I suspect Raab’s appearance here had a role in inspiring the skin-head look that would become so prevalent a decade later in London and Berlin.

From the handsomely produced Arrow Box Set of Fassbinder films (vol 1.) chock-a-block with great extras, including interviews with the director, actors, cinematographer.

José Arroyo

Love Is Colder Than Death/ Liebe ist kälter als der Tod (Rainer Werner Fassbinder, West Germany, 1969)

LOVE IS COLDER THAN DEATH is Fassbinder’s first feature and in it are present elements that would reappear later on and help constitute what we’ve come to recognise as his style. The film begins with an image of him, shoft left of center, with the rest of the frame empty, smoking, reading the newspaper, legs crossed, overweight, menacing and sensual.

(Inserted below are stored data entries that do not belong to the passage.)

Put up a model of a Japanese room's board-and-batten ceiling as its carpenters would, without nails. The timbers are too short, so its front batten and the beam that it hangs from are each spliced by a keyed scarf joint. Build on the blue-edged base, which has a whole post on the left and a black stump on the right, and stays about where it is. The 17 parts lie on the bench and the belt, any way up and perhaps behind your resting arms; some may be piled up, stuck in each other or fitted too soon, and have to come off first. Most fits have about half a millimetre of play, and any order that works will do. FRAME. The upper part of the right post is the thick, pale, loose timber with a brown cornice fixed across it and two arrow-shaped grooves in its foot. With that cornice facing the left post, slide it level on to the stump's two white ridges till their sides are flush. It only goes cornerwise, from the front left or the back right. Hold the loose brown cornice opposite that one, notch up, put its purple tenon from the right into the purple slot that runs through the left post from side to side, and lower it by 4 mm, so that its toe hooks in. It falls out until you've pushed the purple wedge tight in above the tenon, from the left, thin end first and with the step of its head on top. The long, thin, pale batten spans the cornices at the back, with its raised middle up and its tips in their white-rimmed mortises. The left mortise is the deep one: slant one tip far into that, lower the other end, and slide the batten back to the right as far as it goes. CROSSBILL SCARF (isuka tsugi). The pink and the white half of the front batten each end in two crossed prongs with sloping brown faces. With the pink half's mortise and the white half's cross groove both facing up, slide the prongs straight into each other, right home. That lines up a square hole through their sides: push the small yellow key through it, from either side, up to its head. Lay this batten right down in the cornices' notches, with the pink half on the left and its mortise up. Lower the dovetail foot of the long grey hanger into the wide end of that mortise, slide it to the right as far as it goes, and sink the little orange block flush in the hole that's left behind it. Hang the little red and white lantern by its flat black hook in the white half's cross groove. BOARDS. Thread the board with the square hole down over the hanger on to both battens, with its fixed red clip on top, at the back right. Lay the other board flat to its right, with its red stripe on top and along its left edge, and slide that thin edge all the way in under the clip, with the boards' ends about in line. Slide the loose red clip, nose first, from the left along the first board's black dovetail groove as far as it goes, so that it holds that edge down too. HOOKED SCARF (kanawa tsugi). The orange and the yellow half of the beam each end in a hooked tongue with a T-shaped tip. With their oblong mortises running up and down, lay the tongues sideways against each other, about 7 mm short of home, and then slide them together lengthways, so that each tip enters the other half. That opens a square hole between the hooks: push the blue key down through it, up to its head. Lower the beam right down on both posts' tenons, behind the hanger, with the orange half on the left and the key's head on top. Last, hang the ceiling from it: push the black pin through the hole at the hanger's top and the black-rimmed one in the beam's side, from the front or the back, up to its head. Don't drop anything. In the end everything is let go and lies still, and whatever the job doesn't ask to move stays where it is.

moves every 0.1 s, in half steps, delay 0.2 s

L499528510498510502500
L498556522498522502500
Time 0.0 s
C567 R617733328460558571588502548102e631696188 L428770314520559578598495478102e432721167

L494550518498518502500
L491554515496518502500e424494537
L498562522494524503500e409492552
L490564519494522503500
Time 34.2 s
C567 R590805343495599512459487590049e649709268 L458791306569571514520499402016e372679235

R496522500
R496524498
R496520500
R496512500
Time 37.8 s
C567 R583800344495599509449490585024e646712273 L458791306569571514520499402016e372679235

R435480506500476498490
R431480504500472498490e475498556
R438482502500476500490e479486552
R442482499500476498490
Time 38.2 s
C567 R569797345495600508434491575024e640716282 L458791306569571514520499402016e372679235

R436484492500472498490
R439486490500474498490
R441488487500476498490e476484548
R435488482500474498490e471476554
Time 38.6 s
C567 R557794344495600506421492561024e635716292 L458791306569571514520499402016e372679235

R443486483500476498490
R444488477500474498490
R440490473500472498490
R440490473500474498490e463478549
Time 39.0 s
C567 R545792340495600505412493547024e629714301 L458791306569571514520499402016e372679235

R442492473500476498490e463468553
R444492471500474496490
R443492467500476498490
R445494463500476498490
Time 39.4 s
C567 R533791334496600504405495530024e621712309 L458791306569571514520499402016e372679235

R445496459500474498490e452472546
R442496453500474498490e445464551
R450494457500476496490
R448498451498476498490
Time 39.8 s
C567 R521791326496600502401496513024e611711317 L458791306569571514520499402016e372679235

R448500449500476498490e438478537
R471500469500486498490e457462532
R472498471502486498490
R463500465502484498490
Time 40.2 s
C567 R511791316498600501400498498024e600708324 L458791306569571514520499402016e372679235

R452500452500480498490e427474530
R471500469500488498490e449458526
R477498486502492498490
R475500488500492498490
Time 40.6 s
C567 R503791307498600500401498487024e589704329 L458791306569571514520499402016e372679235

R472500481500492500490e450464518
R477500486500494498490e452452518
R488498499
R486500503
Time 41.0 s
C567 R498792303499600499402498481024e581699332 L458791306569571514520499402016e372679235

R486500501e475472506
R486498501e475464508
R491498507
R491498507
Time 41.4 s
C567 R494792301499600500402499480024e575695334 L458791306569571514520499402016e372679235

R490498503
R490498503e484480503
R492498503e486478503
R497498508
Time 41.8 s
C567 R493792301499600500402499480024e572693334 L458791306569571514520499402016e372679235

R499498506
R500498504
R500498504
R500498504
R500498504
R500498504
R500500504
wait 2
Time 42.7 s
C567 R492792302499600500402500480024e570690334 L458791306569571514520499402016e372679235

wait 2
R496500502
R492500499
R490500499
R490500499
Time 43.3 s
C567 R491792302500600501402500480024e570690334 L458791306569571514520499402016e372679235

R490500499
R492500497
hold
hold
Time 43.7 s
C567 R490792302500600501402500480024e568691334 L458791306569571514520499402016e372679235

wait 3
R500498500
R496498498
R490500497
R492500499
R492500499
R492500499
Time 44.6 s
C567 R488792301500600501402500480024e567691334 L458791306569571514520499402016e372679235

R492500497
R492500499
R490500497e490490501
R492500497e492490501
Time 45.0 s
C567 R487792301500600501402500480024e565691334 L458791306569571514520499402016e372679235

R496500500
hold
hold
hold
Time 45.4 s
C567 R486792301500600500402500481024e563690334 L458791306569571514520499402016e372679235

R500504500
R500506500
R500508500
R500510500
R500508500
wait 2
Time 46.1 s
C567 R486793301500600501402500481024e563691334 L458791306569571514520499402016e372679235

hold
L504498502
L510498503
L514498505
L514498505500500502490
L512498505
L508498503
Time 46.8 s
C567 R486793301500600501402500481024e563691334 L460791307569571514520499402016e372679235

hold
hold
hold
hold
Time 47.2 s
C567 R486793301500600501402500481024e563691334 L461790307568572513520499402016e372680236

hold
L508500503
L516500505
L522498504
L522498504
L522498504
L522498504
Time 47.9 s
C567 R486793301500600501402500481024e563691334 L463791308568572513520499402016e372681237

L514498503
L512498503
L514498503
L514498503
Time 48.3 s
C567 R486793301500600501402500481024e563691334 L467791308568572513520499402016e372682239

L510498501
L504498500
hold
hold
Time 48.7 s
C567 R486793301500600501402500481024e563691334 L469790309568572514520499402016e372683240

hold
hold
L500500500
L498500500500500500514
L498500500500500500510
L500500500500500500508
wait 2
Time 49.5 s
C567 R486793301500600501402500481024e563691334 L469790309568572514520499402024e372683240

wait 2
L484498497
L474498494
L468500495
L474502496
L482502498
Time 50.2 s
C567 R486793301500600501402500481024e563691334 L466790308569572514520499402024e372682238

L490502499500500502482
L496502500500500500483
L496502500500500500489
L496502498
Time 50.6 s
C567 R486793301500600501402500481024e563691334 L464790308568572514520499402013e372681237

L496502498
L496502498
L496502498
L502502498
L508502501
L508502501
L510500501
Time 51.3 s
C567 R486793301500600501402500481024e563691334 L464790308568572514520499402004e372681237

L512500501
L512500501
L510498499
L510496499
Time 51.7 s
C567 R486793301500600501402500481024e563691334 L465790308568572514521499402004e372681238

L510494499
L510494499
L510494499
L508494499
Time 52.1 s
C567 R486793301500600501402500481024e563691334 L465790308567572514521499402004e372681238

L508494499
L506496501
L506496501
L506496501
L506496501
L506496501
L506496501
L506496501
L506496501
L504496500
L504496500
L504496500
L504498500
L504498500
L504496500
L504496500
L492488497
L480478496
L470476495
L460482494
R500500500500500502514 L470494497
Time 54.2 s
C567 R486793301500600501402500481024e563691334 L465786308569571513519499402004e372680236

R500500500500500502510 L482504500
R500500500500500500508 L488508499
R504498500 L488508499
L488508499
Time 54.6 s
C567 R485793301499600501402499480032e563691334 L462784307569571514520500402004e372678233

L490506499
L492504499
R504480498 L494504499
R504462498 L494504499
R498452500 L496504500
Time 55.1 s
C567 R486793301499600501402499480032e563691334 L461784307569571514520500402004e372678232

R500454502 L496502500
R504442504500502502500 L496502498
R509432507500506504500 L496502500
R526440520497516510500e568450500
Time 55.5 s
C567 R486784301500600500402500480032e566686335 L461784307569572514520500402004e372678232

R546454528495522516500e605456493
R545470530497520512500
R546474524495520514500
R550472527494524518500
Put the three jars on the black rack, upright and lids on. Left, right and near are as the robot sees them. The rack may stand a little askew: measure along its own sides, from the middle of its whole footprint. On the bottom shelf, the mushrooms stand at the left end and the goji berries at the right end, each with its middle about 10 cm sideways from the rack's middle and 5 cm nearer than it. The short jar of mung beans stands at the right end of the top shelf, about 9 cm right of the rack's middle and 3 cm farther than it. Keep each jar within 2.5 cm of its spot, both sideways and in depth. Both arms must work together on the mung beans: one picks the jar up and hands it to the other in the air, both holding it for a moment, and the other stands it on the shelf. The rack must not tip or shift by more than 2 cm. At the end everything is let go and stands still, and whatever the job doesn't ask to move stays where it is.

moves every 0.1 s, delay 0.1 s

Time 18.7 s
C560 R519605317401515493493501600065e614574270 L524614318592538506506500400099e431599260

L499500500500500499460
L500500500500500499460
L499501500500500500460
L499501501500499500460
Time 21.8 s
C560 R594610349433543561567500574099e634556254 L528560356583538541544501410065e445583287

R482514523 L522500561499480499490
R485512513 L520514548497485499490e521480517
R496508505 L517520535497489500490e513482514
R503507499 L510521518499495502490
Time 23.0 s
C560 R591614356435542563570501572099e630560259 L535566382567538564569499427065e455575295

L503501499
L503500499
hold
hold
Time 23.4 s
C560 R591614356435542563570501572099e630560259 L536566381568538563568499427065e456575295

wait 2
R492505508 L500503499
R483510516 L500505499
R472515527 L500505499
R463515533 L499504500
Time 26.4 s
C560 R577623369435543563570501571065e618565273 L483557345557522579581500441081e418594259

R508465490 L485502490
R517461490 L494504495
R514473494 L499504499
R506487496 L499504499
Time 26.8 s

Soon we’ll see a shirtless black man, an object of desire, and when we see the head of a syndicate place his hand on his knee, the queerness will come to the fore.

There will be a Turk on the loose who must be got rid of. Hannah Schygulla is the love interest/whore, one of the great presences in film history, here so young, sensual, with a face that seems to communicate everything and yet remains inscrutable.

Fassbinder is not afraid to hold a close-up so that the eye can wonder all over Ulli Lommell’s handsome face,

Lommell clearly dressed to evoke Delon in LE SAMOURAI.

And Fassbinder knows how to compose a shot dramatically so whilst the film is clearly based on a play (and with bare sets, minimal furniture etc), it never feels stagebound, and indeed the setting is opened up (tellingly, to freeways and supermarkets).

It’s a cinephile’s film, dedicated to Chabrol, Rohmer, Jean-Marie Straub and Linio and Cuncho, the characters from Damiano Damiani’s A BULLET FOR THE GENERAL. I love the moment where they go steal sunglasses in a department store and he tells the saleswoman he wants glasses like Janet Leigh wore in PSYCHO. The film seems all tone – alienated, distanced, sensual — and attitude. Personal bonds are valued but deceive, the world is merely out to get you so maintain what you can of your freedom at all cost. All this in a world that’s exploitative and murderous but where numerous people are killed without once drawing blood. A distinctive first feature which I enjoyed very much. The frame grabs are from the Arrow release.